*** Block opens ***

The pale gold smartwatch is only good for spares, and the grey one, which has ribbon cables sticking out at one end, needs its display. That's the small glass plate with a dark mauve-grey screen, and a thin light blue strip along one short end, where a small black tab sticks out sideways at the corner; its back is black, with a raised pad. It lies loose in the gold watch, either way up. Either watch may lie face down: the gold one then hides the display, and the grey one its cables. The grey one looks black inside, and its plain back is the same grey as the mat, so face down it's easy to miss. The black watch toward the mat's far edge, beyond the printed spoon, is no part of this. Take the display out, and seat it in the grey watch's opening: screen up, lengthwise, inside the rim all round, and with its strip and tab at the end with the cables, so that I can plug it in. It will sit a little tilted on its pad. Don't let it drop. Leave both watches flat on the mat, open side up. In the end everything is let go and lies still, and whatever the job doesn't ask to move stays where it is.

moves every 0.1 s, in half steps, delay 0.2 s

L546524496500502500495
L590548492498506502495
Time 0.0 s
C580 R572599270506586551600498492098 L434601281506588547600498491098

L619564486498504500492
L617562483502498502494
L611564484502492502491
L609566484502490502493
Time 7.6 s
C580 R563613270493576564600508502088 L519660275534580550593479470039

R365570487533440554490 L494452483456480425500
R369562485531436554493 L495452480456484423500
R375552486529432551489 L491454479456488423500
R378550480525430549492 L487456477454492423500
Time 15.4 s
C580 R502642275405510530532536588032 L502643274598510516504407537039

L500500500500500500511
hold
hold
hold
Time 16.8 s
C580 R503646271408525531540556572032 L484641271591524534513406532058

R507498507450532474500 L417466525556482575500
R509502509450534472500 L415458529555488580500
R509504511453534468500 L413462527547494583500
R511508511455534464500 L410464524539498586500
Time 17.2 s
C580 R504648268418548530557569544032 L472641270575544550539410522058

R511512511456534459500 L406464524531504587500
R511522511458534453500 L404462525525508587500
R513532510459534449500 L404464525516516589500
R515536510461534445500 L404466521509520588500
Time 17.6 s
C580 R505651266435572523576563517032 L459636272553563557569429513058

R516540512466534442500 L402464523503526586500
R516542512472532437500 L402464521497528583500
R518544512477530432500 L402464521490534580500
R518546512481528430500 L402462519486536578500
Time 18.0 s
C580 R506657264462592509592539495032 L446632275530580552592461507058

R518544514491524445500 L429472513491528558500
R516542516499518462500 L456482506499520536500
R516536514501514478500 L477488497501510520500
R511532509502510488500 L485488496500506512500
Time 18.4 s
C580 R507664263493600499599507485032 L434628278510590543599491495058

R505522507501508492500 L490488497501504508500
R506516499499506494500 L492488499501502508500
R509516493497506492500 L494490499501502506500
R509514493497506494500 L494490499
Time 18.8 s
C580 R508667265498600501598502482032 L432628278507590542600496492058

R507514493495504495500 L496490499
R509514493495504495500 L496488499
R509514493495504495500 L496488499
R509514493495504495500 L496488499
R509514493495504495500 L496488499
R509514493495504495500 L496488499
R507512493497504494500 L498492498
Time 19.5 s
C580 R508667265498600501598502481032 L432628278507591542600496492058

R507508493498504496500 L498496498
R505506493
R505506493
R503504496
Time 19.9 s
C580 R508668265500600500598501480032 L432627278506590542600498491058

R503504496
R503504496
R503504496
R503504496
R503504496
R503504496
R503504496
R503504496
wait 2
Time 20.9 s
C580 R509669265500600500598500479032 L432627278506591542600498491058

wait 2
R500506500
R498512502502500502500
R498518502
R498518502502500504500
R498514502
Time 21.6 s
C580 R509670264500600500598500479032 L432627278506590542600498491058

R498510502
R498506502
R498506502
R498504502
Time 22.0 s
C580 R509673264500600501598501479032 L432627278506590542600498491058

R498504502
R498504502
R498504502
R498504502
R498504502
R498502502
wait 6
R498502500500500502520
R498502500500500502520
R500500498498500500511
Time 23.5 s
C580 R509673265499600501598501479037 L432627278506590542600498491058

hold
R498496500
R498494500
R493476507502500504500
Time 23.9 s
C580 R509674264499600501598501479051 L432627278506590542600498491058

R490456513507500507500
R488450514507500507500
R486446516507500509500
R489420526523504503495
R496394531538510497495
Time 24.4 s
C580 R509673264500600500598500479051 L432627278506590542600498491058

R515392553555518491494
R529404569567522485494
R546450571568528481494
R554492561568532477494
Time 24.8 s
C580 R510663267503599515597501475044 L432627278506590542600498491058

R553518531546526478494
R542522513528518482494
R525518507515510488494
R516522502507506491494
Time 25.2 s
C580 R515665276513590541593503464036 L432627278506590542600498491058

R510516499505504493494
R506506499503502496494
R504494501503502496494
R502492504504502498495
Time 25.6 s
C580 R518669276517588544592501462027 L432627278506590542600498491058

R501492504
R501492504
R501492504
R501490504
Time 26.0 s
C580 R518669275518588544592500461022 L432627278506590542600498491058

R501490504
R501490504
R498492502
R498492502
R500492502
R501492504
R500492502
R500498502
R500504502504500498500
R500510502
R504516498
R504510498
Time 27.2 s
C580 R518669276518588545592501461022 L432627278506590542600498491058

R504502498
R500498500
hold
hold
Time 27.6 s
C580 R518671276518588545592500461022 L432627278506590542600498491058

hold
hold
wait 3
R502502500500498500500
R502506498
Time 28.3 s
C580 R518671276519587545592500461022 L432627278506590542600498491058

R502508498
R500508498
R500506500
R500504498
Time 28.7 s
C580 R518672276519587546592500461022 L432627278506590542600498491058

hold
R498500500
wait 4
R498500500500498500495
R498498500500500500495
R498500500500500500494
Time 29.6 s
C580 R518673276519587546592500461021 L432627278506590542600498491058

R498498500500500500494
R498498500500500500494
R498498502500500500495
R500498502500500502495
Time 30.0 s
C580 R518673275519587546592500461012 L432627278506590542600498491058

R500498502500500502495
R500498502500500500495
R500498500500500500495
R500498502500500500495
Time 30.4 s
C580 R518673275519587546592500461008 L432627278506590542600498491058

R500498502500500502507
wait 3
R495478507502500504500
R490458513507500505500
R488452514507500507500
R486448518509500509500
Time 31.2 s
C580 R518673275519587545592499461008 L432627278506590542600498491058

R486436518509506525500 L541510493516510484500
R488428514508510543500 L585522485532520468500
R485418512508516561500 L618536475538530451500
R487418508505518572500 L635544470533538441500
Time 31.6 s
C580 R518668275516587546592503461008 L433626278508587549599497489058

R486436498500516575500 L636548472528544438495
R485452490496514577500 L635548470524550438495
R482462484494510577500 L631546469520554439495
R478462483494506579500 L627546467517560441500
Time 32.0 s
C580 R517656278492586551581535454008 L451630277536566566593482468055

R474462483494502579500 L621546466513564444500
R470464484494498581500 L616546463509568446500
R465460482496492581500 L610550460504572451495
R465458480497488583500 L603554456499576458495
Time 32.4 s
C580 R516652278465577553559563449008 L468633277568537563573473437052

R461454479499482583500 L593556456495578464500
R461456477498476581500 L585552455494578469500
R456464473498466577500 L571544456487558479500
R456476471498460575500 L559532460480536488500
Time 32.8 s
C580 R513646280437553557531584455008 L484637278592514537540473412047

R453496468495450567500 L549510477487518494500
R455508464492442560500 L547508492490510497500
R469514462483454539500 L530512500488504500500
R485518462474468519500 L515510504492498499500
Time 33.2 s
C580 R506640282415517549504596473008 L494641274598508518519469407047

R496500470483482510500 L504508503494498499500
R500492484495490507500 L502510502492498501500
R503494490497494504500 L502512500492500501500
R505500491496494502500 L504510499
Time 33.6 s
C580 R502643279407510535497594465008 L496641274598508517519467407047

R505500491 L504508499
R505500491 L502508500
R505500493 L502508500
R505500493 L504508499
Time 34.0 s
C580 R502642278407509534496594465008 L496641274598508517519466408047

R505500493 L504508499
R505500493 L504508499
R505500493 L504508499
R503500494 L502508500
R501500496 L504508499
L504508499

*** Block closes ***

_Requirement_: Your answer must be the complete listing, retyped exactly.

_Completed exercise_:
The pale gold smartwatch is only good for spares, and the grey one, which has ribbon cables sticking out at one end, needs its display. That's the small glass plate with a dark mauve-grey screen, and a thin light blue strip along one short end, where a small black tab sticks out sideways at the corner; its back is black, with a raised pad. It lies loose in the gold watch, either way up. Either watch may lie face down: the gold one then hides the display, and the grey one its cables. The grey one looks black inside, and its plain back is the same grey as the mat, so face down it's easy to miss. The black watch toward the mat's far edge, beyond the printed spoon, is no part of this. Take the display out, and seat it in the grey watch's opening: screen up, lengthwise, inside the rim all round, and with its strip and tab at the end with the cables, so that I can plug it in. It will sit a little tilted on its pad. Don't let it drop. Leave both watches flat on the mat, open side up. In the end everything is let go and lies still, and whatever the job doesn't ask to move stays where it is.

moves every 0.1 s, in half steps, delay 0.2 s

L546524496500502500495
L590548492498506502495
Time 0.0 s
C580 R572599270506586551600498492098 L434601281506588547600498491098

L619564486498504500492
L617562483502498502494
L611564484502492502491
L609566484502490502493
Time 7.6 s
C580 R563613270493576564600508502088 L519660275534580550593479470039

R365570487533440554490 L494452483456480425500
R369562485531436554493 L495452480456484423500
R375552486529432551489 L491454479456488423500
R378550480525430549492 L487456477454492423500
Time 15.4 s
C580 R502642275405510530532536588032 L502643274598510516504407537039

L500500500500500500511
hold
hold
hold
Time 16.8 s
C580 R503646271408525531540556572032 L484641271591524534513406532058

R507498507450532474500 L417466525556482575500
R509502509450534472500 L415458529555488580500
R509504511453534468500 L413462527547494583500
R511508511455534464500 L410464524539498586500
Time 17.2 s
C580 R504648268418548530557569544032 L472641270575544550539410522058

R511512511456534459500 L406464524531504587500
R511522511458534453500 L404462525525508587500
R513532510459534449500 L404464525516516589500
R515536510461534445500 L404466521509520588500
Time 17.6 s
C580 R505651266435572523576563517032 L459636272553563557569429513058

R516540512466534442500 L402464523503526586500
R516542512472532437500 L402464521497528583500
R518544512477530432500 L402464521490534580500
R518546512481528430500 L402462519486536578500
Time 18.0 s
C580 R506657264462592509592539495032 L446632275530580552592461507058

R518544514491524445500 L429472513491528558500
R516542516499518462500 L456482506499520536500
R516536514501514478500 L477488497501510520500
R511532509502510488500 L485488496500506512500
Time 18.4 s
C580 R507664263493600499599507485032 L434628278510590543599491495058

R505522507501508492500 L490488497501504508500
R506516499499506494500 L492488499501502508500
R509516493497506492500 L494490499501502506500
R509514493497506494500 L494490499
Time 18.8 s
C580 R508667265498600501598502482032 L432628278507590542600496492058

R507514493495504495500 L496490499
R509514493495504495500 L496488499
R509514493495504495500 L496488499
R509514493495504495500 L496488499
R509514493495504495500 L496488499
R509514493495504495500 L496488499
R507512493497504494500 L498492498
Time 19.5 s
C580 R508667265498600501598502481032 L432628278507591542600496492058

R507508493498504496500 L498496498
R505506493
R505506493
R503504496
Time 19.9 s
C580 R508668265500600500598501480032 L432627278506590542600498491058

R503504496
R503504496
R503504496
R503504496
R503504496
R503504496
R503504496
R503504496
wait 2
Time 20.9 s
C580 R509669265500600500598500479032 L432627278506591542600498491058

wait 2
R500506500
R498512502502500502500
R498518502
R498518502502500504500
R498514502
Time 21.6 s
C580 R509670264500600500598500479032 L432627278506590542600498491058

R498510502
R498506502
R498506502
R498504502
Time 22.0 s
C580 R509673264500600501598501479032 L432627278506590542600498491058

R498504502
R498504502
R498504502
R498504502
R498504502
R498502502
wait 6
R498502500500500502520
R498502500500500502520
R500500498498500500511
Time 23.5 s
C580 R509673265499600501598501479037 L432627278506590542600498491058

hold
R498496500
R498494500
R493476507502500504500
Time 23.9 s
C580 R509674264499600501598501479051 L432627278506590542600498491058

R490456513507500507500
R488450514507500507500
R486446516507500509500
R489420526523504503495
R496394531538510497495
Time 24.4 s
C580 R509673264500600500598500479051 L432627278506590542600498491058

R515392553555518491494
R529404569567522485494
R546450571568528481494
R554492561568532477494
Time 24.8 s
C580 R510663267503599515597501475044 L432627278506590542600498491058

R553518531546526478494
R542522513528518482494
R525518507515510488494
R516522502507506491494
Time 25.2 s
C580 R515665276513590541593503464036 L432627278506590542600498491058

R510516499505504493494
R506506499503502496494
R504494501503502496494
R502492504504502498495
Time 25.6 s
C580 R518669276517588544592501462027 L432627278506590542600498491058

R501492504
R501492504
R501492504
R501490504
Time 26.0 s
C580 R518669275518588544592500461022 L432627278506590542600498491058

R501490504
R501490504
R498492502
R498492502
R500492502
R501492504
R500492502
R500498502
R500504502504500498500
R500510502
R504516498
R504510498
Time 27.2 s
C580 R518669276518588545592501461022 L432627278506590542600498491058

R504502498
R500498500
hold
hold
Time 27.6 s
C580 R518671276518588545592500461022 L432627278506590542600498491058

hold
hold
wait 3
R502502500500498500500
R502506498
Time 28.3 s
C580 R518671276519587545592500461022 L432627278506590542600498491058

R502508498
R500508498
R500506500
R500504498
Time 28.7 s
C580 R518672276519587546592500461022 L432627278506590542600498491058

hold
R498500500
wait 4
R498500500500498500495
R498498500500500500495
R498500500500500500494
Time 29.6 s
C580 R518673276519587546592500461021 L432627278506590542600498491058

R498498500500500500494
R498498500500500500494
R498498502500500500495
R500498502500500502495
Time 30.0 s
C580 R518673275519587546592500461012 L432627278506590542600498491058

R500498502500500502495
R500498502500500500495
R500498500500500500495
R500498502500500500495
Time 30.4 s
C580 R518673275519587546592500461008 L432627278506590542600498491058

R500498502500500502507
wait 3
R495478507502500504500
R490458513507500505500
R488452514507500507500
R486448518509500509500
Time 31.2 s
C580 R518673275519587545592499461008 L432627278506590542600498491058

R486436518509506525500 L541510493516510484500
R488428514508510543500 L585522485532520468500
R485418512508516561500 L618536475538530451500
R487418508505518572500 L635544470533538441500
Time 31.6 s
C580 R518668275516587546592503461008 L433626278508587549599497489058

R486436498500516575500 L636548472528544438495
R485452490496514577500 L635548470524550438495
R482462484494510577500 L631546469520554439495
R478462483494506579500 L627546467517560441500
Time 32.0 s
C580 R517656278492586551581535454008 L451630277536566566593482468055

R474462483494502579500 L621546466513564444500
R470464484494498581500 L616546463509568446500
R465460482496492581500 L610550460504572451495
R465458480497488583500 L603554456499576458495
Time 32.4 s
C580 R516652278465577553559563449008 L468633277568537563573473437052

R461454479499482583500 L593556456495578464500
R461456477498476581500 L585552455494578469500
R456464473498466577500 L571544456487558479500
R456476471498460575500 L559532460480536488500
Time 32.8 s
C580 R513646280437553557531584455008 L484637278592514537540473412047

R453496468495450567500 L549510477487518494500
R455508464492442560500 L547508492490510497500
R469514462483454539500 L530512500488504500500
R485518462474468519500 L515510504492498499500
Time 33.2 s
C580 R506640282415517549504596473008 L494641274598508518519469407047

R496500470483482510500 L504508503494498499500
R500492484495490507500 L502510502492498501500
R503494490497494504500 L502512500492500501500
R505500491496494502500 L504510499
Time 33.6 s
C580 R502643279407510535497594465008 L496641274598508517519467407047

R505500491 L504508499
R505500491 L502508500
R505500493 L502508500
R505500493 L504508499
Time 34.0 s
C580 R502642278407509534496594465008 L496641274598508517519466408047

R505500493 L504508499
R505500493 L504508499
R505500493 L504508499
R503500494 L502508500
R501500496 L504508499
L504508499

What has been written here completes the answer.